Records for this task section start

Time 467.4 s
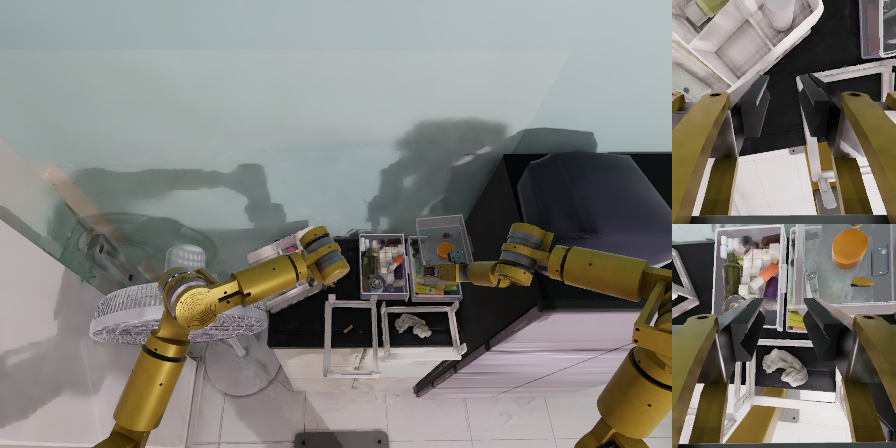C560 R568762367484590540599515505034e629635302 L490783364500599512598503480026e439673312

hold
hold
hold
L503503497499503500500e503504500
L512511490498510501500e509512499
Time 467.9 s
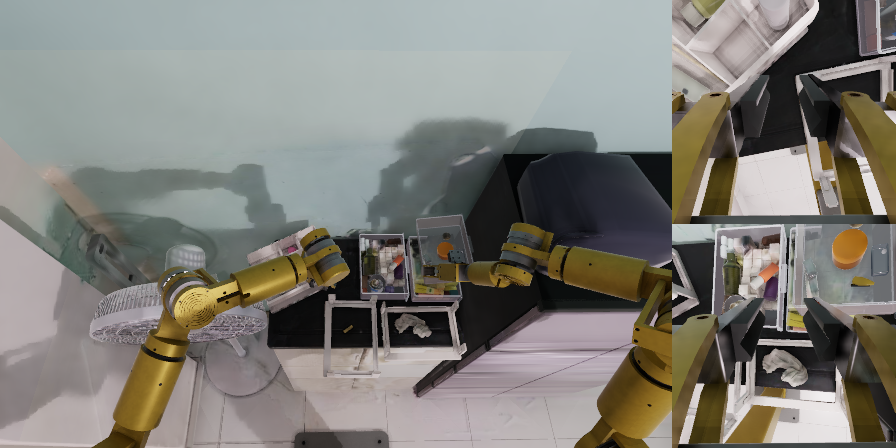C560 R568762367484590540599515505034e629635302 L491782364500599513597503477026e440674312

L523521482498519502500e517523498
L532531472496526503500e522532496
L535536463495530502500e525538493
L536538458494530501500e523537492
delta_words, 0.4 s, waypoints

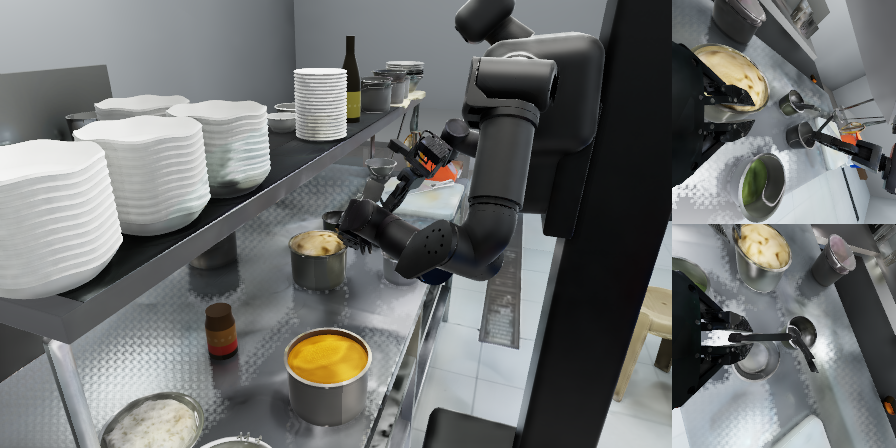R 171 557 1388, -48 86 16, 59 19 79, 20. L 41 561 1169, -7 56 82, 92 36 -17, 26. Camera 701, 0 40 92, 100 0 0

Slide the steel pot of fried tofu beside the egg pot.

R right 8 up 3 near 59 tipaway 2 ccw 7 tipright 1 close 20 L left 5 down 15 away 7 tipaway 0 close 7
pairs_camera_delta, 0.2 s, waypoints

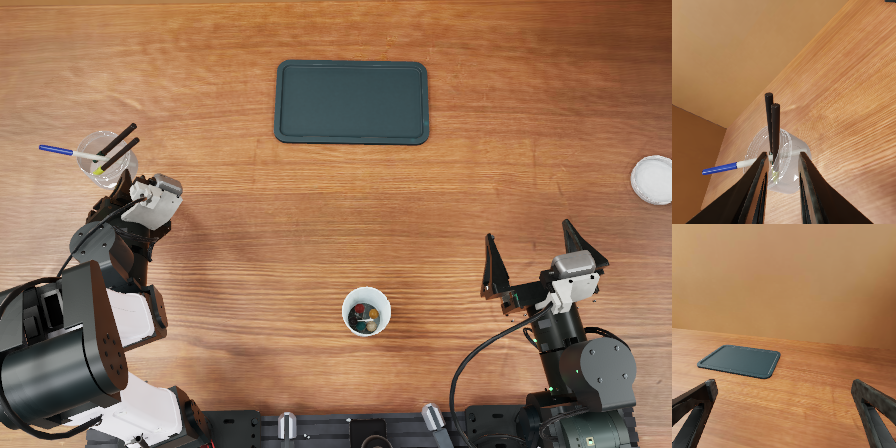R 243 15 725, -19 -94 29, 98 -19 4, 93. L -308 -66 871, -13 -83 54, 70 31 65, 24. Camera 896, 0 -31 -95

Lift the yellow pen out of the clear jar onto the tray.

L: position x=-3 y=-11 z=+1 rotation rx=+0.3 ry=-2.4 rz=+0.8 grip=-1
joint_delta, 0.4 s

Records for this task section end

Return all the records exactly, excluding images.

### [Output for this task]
Time 467.4 s
C560 R568762367484590540599515505034e629635302 L490783364500599512598503480026e439673312

hold
hold
hold
L503503497499503500500e503504500
L512511490498510501500e509512499
Time 467.9 s
C560 R568762367484590540599515505034e629635302 L491782364500599513597503477026e440674312

L523521482498519502500e517523498
L532531472496526503500e522532496
L535536463495530502500e525538493
L536538458494530501500e523537492
delta_words, 0.4 s, waypoints

R 171 557 1388, -48 86 16, 59 19 79, 20. L 41 561 1169, -7 56 82, 92 36 -17, 26. Camera 701, 0 40 92, 100 0 0

Slide the steel pot of fried tofu beside the egg pot.

R right 8 up 3 near 59 tipaway 2 ccw 7 tipright 1 close 20 L left 5 down 15 away 7 tipaway 0 close 7
pairs_camera_delta, 0.2 s, waypoints

R 243 15 725, -19 -94 29, 98 -19 4, 93. L -308 -66 871, -13 -83 54, 70 31 65, 24. Camera 896, 0 -31 -95

Lift the yellow pen out of the clear jar onto the tray.

L: position x=-3 y=-11 z=+1 rotation rx=+0.3 ry=-2.4 rz=+0.8 grip=-1
joint_delta, 0.4 s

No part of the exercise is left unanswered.